Kaynak: Batman Postası, 24 Aralık 2011
Ilısu Baraj Projesi’ne karşı Diyarbakır İdare Mahkemesi’nde açılan dava dahilinde hazırlanan bilirkişi raporunda, barajın yıllık 300 milyon dolar gelir getireceği iddiasına yanıt olarak Doğa Derneği bilirkişilerin bölgenin kaybolacak potansiyel 100 milyonlarca dolarlık turizm gelirine neden dikkat çekmediğini sorguladı.

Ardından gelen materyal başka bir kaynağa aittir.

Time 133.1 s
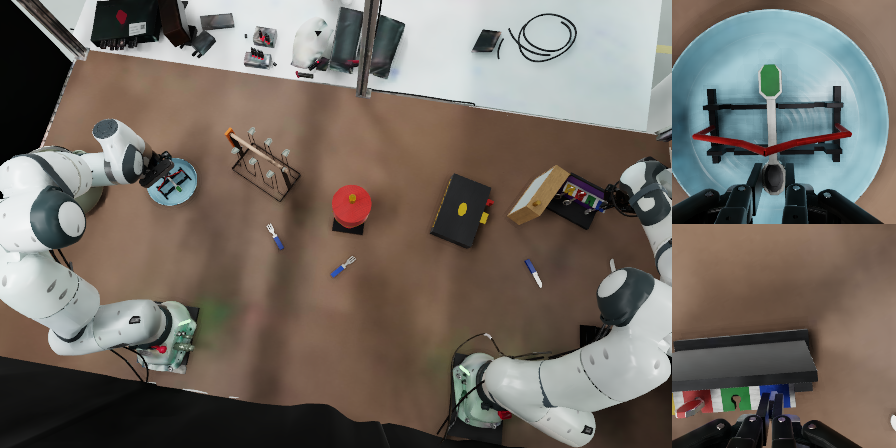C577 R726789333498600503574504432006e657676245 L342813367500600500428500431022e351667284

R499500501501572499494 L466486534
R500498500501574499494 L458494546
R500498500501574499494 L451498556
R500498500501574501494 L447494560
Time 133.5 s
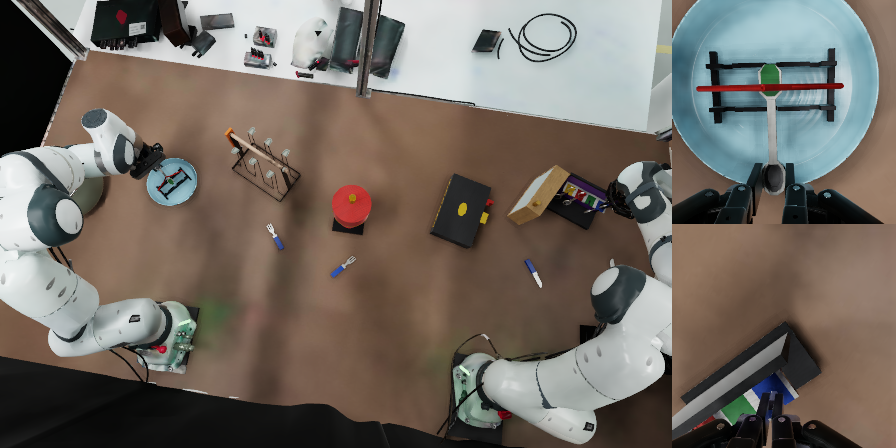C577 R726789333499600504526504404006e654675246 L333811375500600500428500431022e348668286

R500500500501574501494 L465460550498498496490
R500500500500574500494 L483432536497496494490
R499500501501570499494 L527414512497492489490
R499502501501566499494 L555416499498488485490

Doğa Derneği, Avrupa Birliği Türkiye İş Geliştirme Merkezleri Ağı (ABİGEM) raporuna göre Hasankeyf ile benzer özelliklere sahip Kapadokya’nın sadece 2007 yılında, 612 milyon dolarlık turizm geliri elde ettiğine dikkat cekti. Taraflı oldukları ve uzmanlıkları dışında görüş vermeleri nedeniyle geçtiğimiz Temmuz ayında itiraz edilen bilirkişi raporunda Ilısu Barajı’nın ülkeye 300 milyon dolar gelir getireceği hiç bir veriye dayanmadan iddia edilmişti.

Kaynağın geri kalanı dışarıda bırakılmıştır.